No benchmark tools existed at the time of the first deployment, so exact response times weren't measured. ~101ms is from the intermediate version.

8. Lessons Learned

Theoretical Bottleneck ≠ Actual Bottleneck

Hypothesis	Theory	Measurement
prefix → edge_ngram	Convert expensive query to term lookup	Index size increase caused worse performance
17 term → 1 script	Eliminate traversal of 17 functions	Filter cache made it already fast
_source filtering + dis_max overhaul	Simplify query structure + reduce payload	17% consistent improvement

Why Did Theory and Measurement Diverge?

edge_ngram's countereffect: edge_ngram fields generate multiple prefix tokens from a single value. A 5-character value like "Raemian Park" produces 5 tokens, and when applied across 5.4 million records x multiple fields, the inverted index grows substantially. The cost of the larger index degrading overall performance outweighed the benefit of switching to term lookups.

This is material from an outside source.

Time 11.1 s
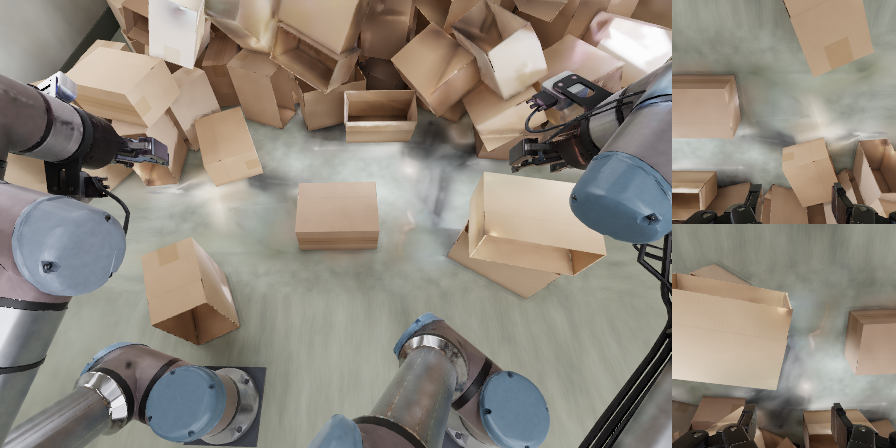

The power of filter cache: OpenSearch caches filter context query results as bitsets. When term filters are individually cached, the traversal cost is nothing more than a bitset lookup. script_score cannot leverage this cache, so there was actually no advantage.

The real bottleneck was payload size: More time was spent on response serialization + network transfer than on query execution itself. Simply excluding search-auxiliary fields from the response significantly reduced the payload.

Technical Lessons

Don't blindly trust "certain" theoretical improvements. Even if the official documentation's expensive query classification is correct, whether it's actually a bottleneck with your real data and index structure can only be determined by measuring.
The simplest approach can be the most effective. Removing unnecessary fields (a few lines of code) produced better results than complex index structure changes (2-hour edge_ngram re-indexing).
Build the benchmark tool first. With a Python script automating benchmarks, I could quantitatively verify each attempt's effect in minutes. Without it, I would have just thought "feels about the same" and moved on.

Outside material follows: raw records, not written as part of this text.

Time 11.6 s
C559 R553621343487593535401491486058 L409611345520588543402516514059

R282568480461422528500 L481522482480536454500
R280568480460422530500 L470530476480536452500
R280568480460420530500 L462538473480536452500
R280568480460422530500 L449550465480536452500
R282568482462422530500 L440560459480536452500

Reflections on Collaboration

Alongside technical lessons, what I felt most strongly was the importance of communication.

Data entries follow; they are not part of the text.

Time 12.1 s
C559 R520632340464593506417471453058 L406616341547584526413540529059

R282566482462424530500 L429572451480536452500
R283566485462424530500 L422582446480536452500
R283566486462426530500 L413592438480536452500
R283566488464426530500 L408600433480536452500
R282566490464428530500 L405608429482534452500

After the first deployment, I pushed forward with various experiments on my own while focusing on performance improvement. During this process, discussions with the product team and QA team were severely lacking. Compromises like removing lexicographic sorting for performance, and changes to the overall sort order, weren't properly discussed and communicated.

While the product team and I reached agreement on the sorting policy changes, that information wasn't shared with QA. The QA team, assuming the original sorting was the intended specification, filed the changed sorting as a bug. I overlooked the obvious fact that reaching agreement with the product team alone isn't enough — changes need to be communicated to all related teams.

The product team's sorting policy itself was scattered across 2-3 places like Slack and Notion, making it difficult to consolidate and discuss. Using this project as an opportunity, I requested the product team to unify the sorting policy into a single document.

No matter how good a technical improvement is, if the entire team isn't aware of the changes, only confusion remains. This experience deeply reminded me of the importance of collaboration and communication.

Live Search Results

You can see the final results in the Zimssa app. ngram partial matching, prefix matching, and combined building name + road name search all work as intended.

"늘채빌" search (ngram partial match)	"노루" search (prefix match)

"늘채" search (ngram partial match)	"테헤란" search (building + road name)

Try searching in the Zimssa app yourself. App Store | Google Play

Closing

83ms is better than before, but still far from the industry average for autocomplete (10-30ms). I'm well aware this isn't the best we can do. I keep exploring next steps like caching and switching to Completion Suggester whenever I find the time. With AI now making serious inroads into the search domain, I'll continue studying and pushing to reach industry standards.

The most important thing in performance optimization is measurement. And what's just as important as measurement is sharing.